1749	      MIKEY-DHSIGN
1750	         PFS is provided with the Diffie-Hellman exchange.

1752	      MIKEY-DHHMAC
1753	         PFS is provided with the Diffie-Hellman exchange.

1755	      MIKEYv2 in SDP
1756	         The behavior will depend on which mode is picked.

1758	      Security Descriptions with SIPS
1759	         No PFS.

1761	      Security Descriptions with S/MIME
1762	         No PFS.

1764	      SDP-DH
1765	         PFS is provided with the Diffie-Hellman exchange.

1767	      ZRTP
1768	         PFS is provided with the Diffie-Hellman exchange.

1770	      EKT
1771	         No PFS.

1773	      DTLS-SRTP
1774	         PFS is achieved if the negotiated cipher suite includes an
1775	         exponential or discrete-logarithmic key exchange (e.g., Diffie-
1776	         Hellman (DH_RSA from [RFC4346]) or Elliptic Curve Diffie-
1777	         Hellman [RFC4492]).

1779	      MIKEYv2 Inband
1780	         The behavior will depend on which mode is picked.

1782	A.1.13.3.  Best Effort Encryption

1784	   With best effort encryption, SRTP is used with endpoints that support
1785	   SRTP, otherwise RTP is used.

1787	   SIP needs a backwards-compatible best effort encryption in order for
1788	   SRTP to work successfully with SIP retargeting and forking when there
1789	   is a mix of forked or retargeted devices that support SRTP and don't
1790	   support SRTP.

1792	      Consider the case of Bob, with a phone that only does RTP and a
1793	      voice mail system that supports SRTP and RTP.  If Alice calls Bob
1794	      with an SRTP offer, Bob's RTP-only phone will reject the media
1795	      stream (with an empty "m=" line) because Bob's phone doesn't
1796	      understand SRTP (RTP/SAVP).  Alice's phone will see this rejected
1797	      media stream and may terminate the entire call (BYE) and re-
1798	      initiate the call as RTP-only, or Alice's phone may decide to
1799	      continue with call setup with the SRTP-capable leg (the voice mail
1800	      system).  If Alice's phone decided to re-initiate the call as RTP-
1801	      only, and Bob doesn't answer his phone, Alice will then leave
1802	      voice mail using only RTP, rather than SRTP as expected.
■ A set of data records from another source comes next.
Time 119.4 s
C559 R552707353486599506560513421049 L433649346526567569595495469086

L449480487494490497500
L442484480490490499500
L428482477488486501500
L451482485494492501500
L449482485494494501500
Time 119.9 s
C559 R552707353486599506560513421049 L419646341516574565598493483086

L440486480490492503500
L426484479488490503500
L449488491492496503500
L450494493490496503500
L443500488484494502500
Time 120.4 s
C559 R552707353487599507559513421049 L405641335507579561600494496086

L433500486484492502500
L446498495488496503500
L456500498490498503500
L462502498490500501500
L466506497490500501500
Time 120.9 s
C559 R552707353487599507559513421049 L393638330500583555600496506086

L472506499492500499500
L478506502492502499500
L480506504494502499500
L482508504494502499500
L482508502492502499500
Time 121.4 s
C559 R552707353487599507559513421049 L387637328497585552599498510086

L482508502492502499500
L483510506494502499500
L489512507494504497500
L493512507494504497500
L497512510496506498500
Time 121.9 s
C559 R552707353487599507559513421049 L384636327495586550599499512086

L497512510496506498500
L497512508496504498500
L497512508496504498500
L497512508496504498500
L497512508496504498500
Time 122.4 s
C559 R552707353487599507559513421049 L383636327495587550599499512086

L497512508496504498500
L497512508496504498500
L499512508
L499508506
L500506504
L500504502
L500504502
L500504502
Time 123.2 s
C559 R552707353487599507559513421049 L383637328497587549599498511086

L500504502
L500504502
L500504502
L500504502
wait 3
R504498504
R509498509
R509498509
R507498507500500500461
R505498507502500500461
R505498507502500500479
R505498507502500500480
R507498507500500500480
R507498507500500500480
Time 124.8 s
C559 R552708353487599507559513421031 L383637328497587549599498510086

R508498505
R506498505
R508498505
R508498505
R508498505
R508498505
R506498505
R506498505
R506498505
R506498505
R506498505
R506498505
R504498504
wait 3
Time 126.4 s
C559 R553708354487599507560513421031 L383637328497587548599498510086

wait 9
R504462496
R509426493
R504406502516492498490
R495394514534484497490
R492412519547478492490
1804	   Currently, several techniques are commonly considered as candidates
1805	   to provide opportunistic encryption:

1807	   multipart/alternative
1808	      [I-D.jennings-sipping-multipart] describes how to form a
1809	      multipart/alternative body part in SIP.  The significant issues
1810	      with this technique are (1) that multipart MIME is incompatible
1811	      with existing SIP proxies, firewalls, Session Border Controllers,
1812	      and endpoints and (2) when forking, the Heterogeneous Error
1813	      Response Forking Problem (HERFP) [I-D.mahy-sipping-herfp-fix]
1814	      causes problems if such non-multipart-capable endpoints were
1815	      involved in the forking.

1817	   SDP Grouping
1818	      A new SDP grouping mechanism (following the idea introduced in
1819	      [RFC3388]) has been discussed which would allow a media line to
1820	      indicate RTP/AVP and another media line to indicate RTP/SAVP,
1821	      allowing non-SRTP-aware endpoints to choose RTP/AVP and SRTP-aware
1822	      endpoints to choose RTP/SAVP.  As of this writing, this SDP
1823	      grouping mechanism has not been published as an Internet Draft.

1825	   session attribute
1826	      With this technique, the endpoints signal their desire to do SRTP
1827	      by signaling RTP (RTP/AVP), and using an attribute ("a=") in the
1828	      SDP.  This technique is entirely backwards compatible with non-
1829	      SRTP-aware endpoints, but doesn't use the RTP/SAVP protocol
1830	      registered by SRTP [RFC3711].

1832	   SDP Capability Negotiation
1833	      SDP Capability Negotiation
1834	      [I-D.ietf-mmusic-sdp-capability-negotiation] provides a backwards-
1835	      compatible mechanism to allow offering both SRTP and RTP in a
1836	      single offer.  This is the preferred technique.

1838	   Probing
1839	      With this technique, the endpoints first establish an RTP session
1840	      using RTP (RTP/AVP).  The endpoints send probe messages, over the
1841	      media path, to determine if the remote endpoint supports their
1842	      keying technique.

1844	   The preferred technique, SDP Capability Negotiation
1845	   [I-D.ietf-mmusic-sdp-capability-negotiation], can be used with all
1846	   key exchange mechanisms.  What remains unique is ZRTP, which can also
1847	   accomplish its best effort encryption by probing (sending ZRTP
1848	   messages over the media path) or by session attribute (see "a=zrtp",
1849	   defined in Section 10 of [I-D.zimmermann-avt-zrtp]).  Current
1850	   implementations of ZRTP use probing.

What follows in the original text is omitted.